Posted by | August 23, 2019 | Filed under: Program Activities

Yesterday, super dedicated Wells Reserve staff and volunteers embarked on our 9th annual Monarch Rescue. Since 2010, we have gathered in late August to rescue as many monarch butterfly eggs and caterpillars as possible from fields that will soon be mowed. Reserve fields are mowed in alternating years in an effort to maintain this vital habitat, rather than allow it to eventually grow into forest. The mowing also serves to keep invasive plant species in check.

The rescue process involves checking milkweed plants for signs of monarch eggs on the underside of leaves, as well as caterpillars eating the leaves. This year, in the three hours out in the sun-drenched fields sleuthing for signs of monarchs, we found 35 eggs and 86 caterpillars. This is 433 fewer eggs and 22 more caterpillars than last year, though in 2018 we spent roughly twice as long searching over two days instead of one. Still, it seems that the caterpillar numbers are up and the egg numbers are way down. Overall however, monarch populations appear to be doing much better than in the lean years of 2013-2016. We are hopeful!
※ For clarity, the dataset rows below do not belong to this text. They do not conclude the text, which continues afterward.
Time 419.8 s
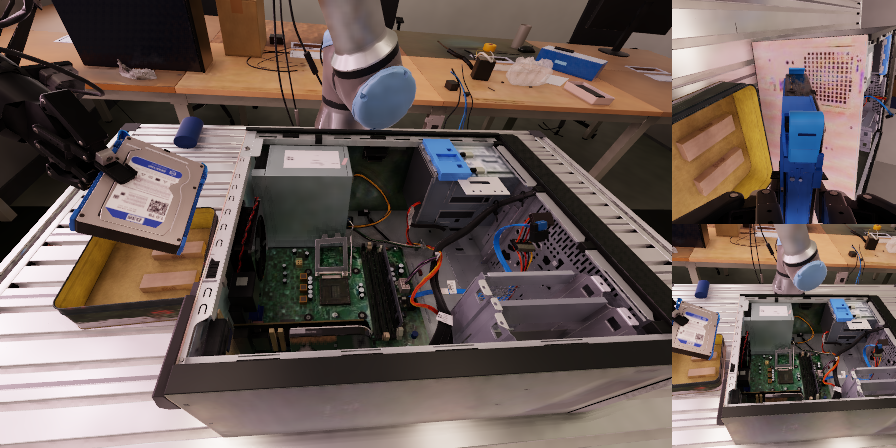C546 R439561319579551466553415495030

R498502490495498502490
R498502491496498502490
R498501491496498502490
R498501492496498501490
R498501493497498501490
With the rescue stage of the process complete, the collected caterpillars were then gently coaxed onto milkweed plants in fields not being mowed this year. The rescued eggs will be raised in captivity by Reserve educators to the caterpillar stage, and at that point will be released as well.

Below is a visual representation of the nine years of Monarch Rescue data since 2010. A rescue was not conducted in 2011, but has been done every year since. The decline in the monarch population in 2013-2016, witnessed on an international scale, has been attributed to several possible causes: severe weather, habitat (milkweed) loss, and the use of herbicides.

A huge and gratitude-filled thank you goes out to the staff and volunteers who lent their helping hands to our Monarch Rescue this year! You are all monarch-saving rock stars!